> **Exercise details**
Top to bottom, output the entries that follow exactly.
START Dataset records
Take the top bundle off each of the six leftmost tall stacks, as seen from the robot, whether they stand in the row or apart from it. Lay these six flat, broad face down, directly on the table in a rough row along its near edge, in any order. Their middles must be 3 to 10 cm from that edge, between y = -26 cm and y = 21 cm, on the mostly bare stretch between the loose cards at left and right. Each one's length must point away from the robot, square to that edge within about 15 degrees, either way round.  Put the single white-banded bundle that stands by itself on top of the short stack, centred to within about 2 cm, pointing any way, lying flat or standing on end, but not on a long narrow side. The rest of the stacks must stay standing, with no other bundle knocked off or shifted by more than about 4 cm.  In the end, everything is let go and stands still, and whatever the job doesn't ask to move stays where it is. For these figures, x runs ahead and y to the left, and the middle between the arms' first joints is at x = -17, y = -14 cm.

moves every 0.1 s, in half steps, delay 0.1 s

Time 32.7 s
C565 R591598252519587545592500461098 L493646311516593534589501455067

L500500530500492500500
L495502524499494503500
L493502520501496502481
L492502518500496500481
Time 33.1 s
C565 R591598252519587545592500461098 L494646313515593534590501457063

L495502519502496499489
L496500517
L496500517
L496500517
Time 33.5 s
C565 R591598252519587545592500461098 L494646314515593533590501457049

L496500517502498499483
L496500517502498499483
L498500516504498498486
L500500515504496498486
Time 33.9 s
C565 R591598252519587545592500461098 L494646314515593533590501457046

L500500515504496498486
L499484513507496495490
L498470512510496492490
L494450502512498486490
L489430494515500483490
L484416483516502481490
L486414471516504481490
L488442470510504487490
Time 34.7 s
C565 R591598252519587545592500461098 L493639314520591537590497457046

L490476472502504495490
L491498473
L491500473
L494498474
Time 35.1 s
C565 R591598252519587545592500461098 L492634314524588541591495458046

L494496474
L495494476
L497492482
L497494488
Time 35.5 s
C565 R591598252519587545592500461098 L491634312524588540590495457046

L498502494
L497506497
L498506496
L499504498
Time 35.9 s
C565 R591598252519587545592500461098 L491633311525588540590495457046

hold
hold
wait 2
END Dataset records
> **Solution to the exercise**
Take the top bundle off each of the six leftmost tall stacks, as seen from the robot, whether they stand in the row or apart from it. Lay these six flat, broad face down, directly on the table in a rough row along its near edge, in any order. Their middles must be 3 to 10 cm from that edge, between y = -26 cm and y = 21 cm, on the mostly bare stretch between the loose cards at left and right. Each one's length must point away from the robot, square to that edge within about 15 degrees, either way round.  Put the single white-banded bundle that stands by itself on top of the short stack, centred to within about 2 cm, pointing any way, lying flat or standing on end, but not on a long narrow side. The rest of the stacks must stay standing, with no other bundle knocked off or shifted by more than about 4 cm.  In the end, everything is let go and stands still, and whatever the job doesn't ask to move stays where it is. For these figures, x runs ahead and y to the left, and the middle between the arms' first joints is at x = -17, y = -14 cm.

moves every 0.1 s, in half steps, delay 0.1 s

Time 32.7 s
C565 R591598252519587545592500461098 L493646311516593534589501455067

L500500530500492500500
L495502524499494503500
L493502520501496502481
L492502518500496500481
Time 33.1 s
C565 R591598252519587545592500461098 L494646313515593534590501457063

L495502519502496499489
L496500517
L496500517
L496500517
Time 33.5 s
C565 R591598252519587545592500461098 L494646314515593533590501457049

L496500517502498499483
L496500517502498499483
L498500516504498498486
L500500515504496498486
Time 33.9 s
C565 R591598252519587545592500461098 L494646314515593533590501457046

L500500515504496498486
L499484513507496495490
L498470512510496492490
L494450502512498486490
L489430494515500483490
L484416483516502481490
L486414471516504481490
L488442470510504487490
Time 34.7 s
C565 R591598252519587545592500461098 L493639314520591537590497457046

L490476472502504495490
L491498473
L491500473
L494498474
Time 35.1 s
C565 R591598252519587545592500461098 L492634314524588541591495458046

L494496474
L495494476
L497492482
L497494488
Time 35.5 s
C565 R591598252519587545592500461098 L491634312524588540590495457046

L498502494
L497506497
L498506496
L499504498
Time 35.9 s
C565 R591598252519587545592500461098 L491633311525588540590495457046

hold
hold
wait 2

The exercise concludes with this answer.